In 3G the downloading time for downloading an app is around 1 minute. 3G Model handsets demand additional power and are more costly when compared to 2G models. Lots of improvements were done in 3G and a new technology named 3.5G or HSPA was introduced. HSPA+ or evolved high-speed packet access was another improvement made in 3.5G. In HSPA+ several modulation techniques like BPSK, QPSK, and 16 QAM were introduced. By using the MIMO concept capacity improvement was brought into the scenario. The error probability improved by using multiple antennas as a diversity mechanism.
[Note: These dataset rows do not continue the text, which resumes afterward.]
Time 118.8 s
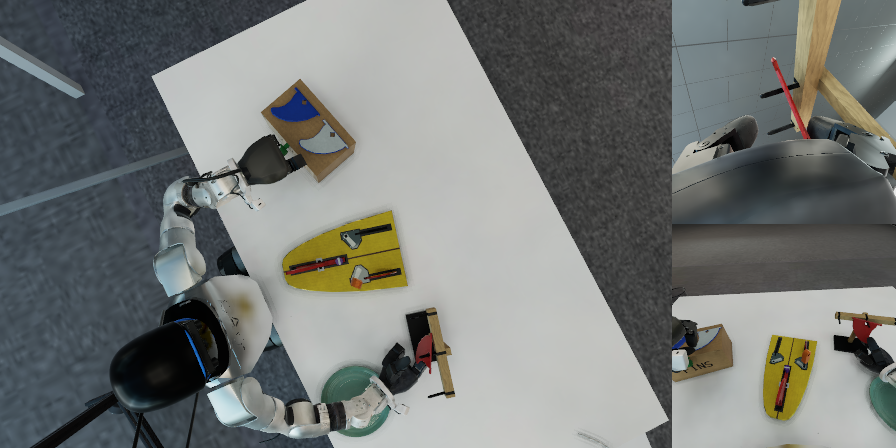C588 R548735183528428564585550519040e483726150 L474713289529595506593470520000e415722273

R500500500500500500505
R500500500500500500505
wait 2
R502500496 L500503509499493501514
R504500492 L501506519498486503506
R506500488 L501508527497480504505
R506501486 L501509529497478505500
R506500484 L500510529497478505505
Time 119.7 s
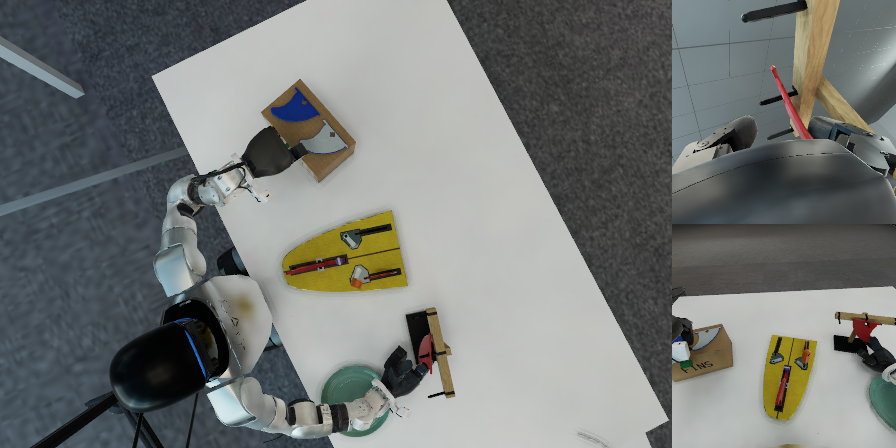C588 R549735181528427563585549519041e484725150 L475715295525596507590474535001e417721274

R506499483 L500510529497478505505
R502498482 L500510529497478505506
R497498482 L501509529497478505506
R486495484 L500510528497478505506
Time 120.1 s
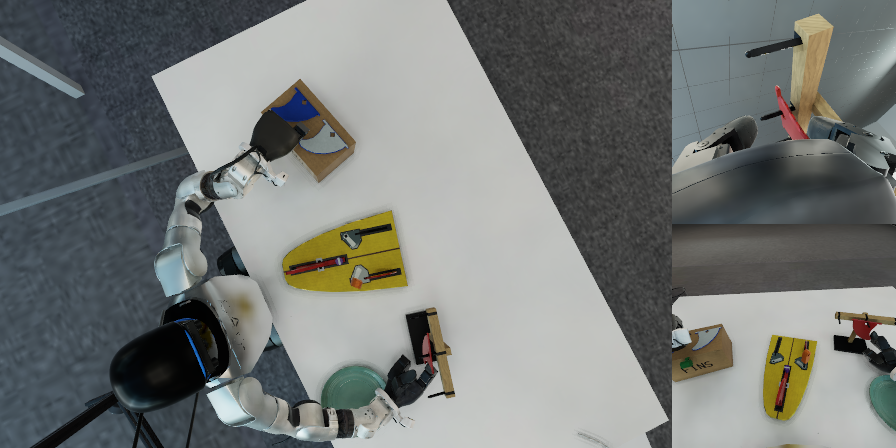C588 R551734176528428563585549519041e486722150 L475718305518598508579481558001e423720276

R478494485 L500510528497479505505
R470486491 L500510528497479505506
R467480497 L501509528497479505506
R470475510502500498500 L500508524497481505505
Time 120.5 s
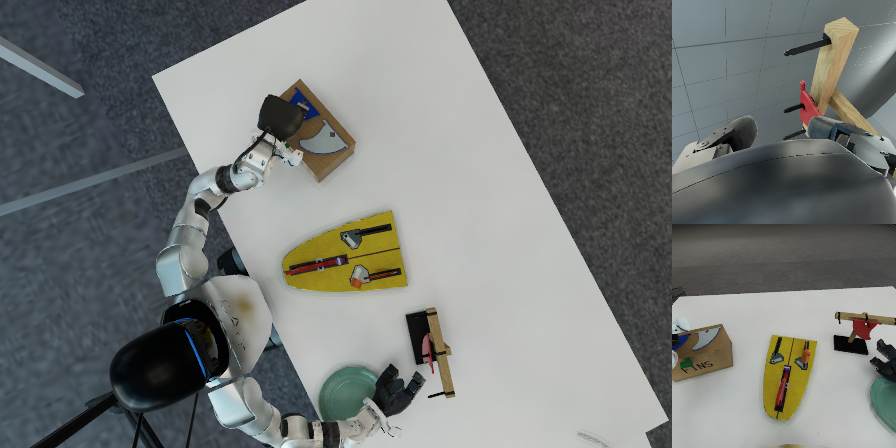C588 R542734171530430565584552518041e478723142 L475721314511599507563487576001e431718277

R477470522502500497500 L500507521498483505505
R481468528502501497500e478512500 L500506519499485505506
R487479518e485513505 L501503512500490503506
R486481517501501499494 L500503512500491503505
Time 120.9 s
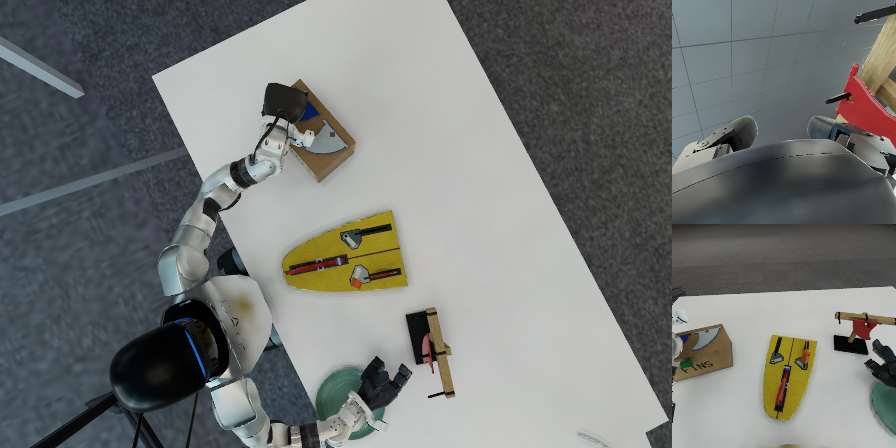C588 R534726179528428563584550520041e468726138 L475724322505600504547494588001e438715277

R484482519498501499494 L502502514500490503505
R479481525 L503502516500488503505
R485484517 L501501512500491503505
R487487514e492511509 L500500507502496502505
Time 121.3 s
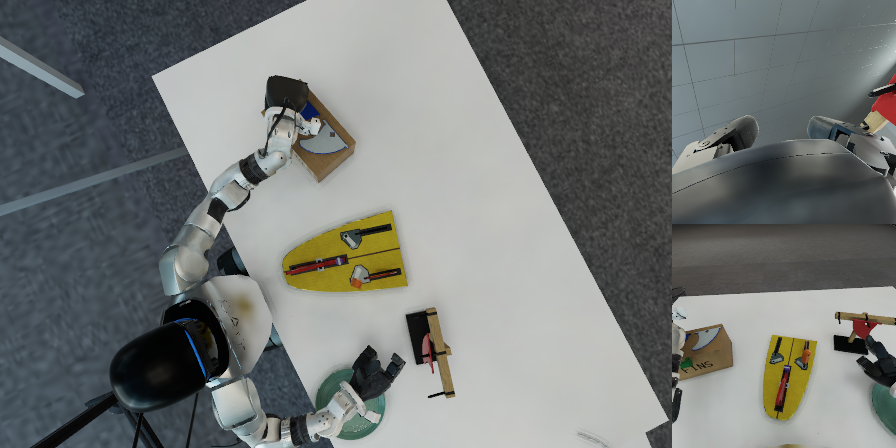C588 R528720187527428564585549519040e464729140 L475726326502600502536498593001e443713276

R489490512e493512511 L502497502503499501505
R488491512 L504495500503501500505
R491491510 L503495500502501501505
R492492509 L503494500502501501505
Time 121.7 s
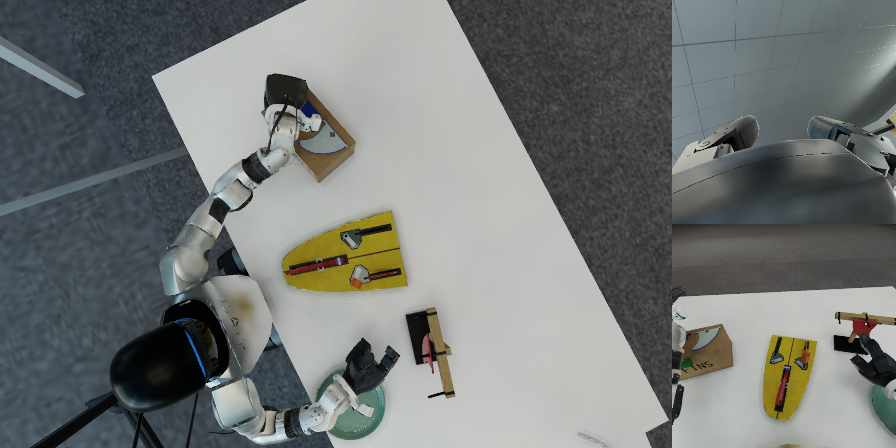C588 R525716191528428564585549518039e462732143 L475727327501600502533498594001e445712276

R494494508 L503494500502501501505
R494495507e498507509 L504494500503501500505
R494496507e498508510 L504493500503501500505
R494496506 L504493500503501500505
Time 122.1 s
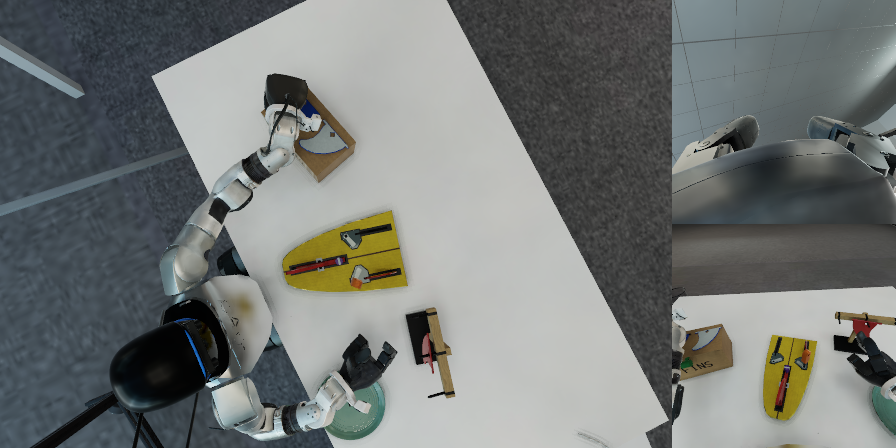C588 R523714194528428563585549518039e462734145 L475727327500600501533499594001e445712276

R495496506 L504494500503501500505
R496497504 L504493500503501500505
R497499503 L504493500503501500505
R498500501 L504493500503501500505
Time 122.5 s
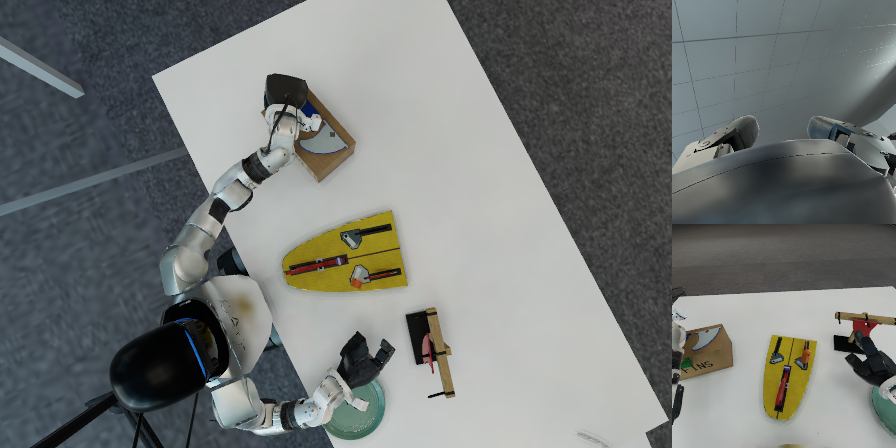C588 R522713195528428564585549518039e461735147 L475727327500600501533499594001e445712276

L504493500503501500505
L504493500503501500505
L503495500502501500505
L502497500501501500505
Expensive phones and trained personnel required for infrastructure setup are some of the major drawbacks of 3G.


To meet the needs of future high-performance applications like multimedia, full motion video, and wireless teleconferencing 3G is not sufficient.4G is the fourth-generation technology with the advantages of greater speed and a download speed of 14 Mbps. 4G technology makes use of orthogonal frequency multiplexing, ultra-wide radio, and millimeter waves. 4G is appropriate for applications where real interaction is required because of its lower latency. Installation of 4G can be done within a matter of hours. Comparatively, 4G is much cheaper than 3G as they don’t have to retool the required operators. In addition to that, we don’t have to purchase costly extra spectrum. 4G is spectrally efficient too in addition to being cost-efficient. Scalability is the most puzzling aspect of mobile networks. Scalability is the ability to handle an increasing number of users and services. In the meantime, an all-IP core layer of 4G is easily scalable, it is preferably appropriate to encounter this challenge.

4G wireless technology is also referred to by “MAGIC” which stands for Mobile multimedia, Any-where, Global mobility solutions over integrated wireless and Customized Service

The major Challenges in Migration from 4G are as follows:

  • The use of batteries is more.
  • Implementation is hard.
  • Complicated hardware is needed.
  • The equipment needed for a next-generation network is still very
  • The network has complex problems and security issues.
  • 4G services are not available in the main areas yet.
  • Access can be challenging for international travel.
  • Users may experience poorer battery life when compared with 3G as 4G mobile networks use multiple antennas and transmitters. 4G may have to use larger mobile devices with more battery power to stay online for larger periods.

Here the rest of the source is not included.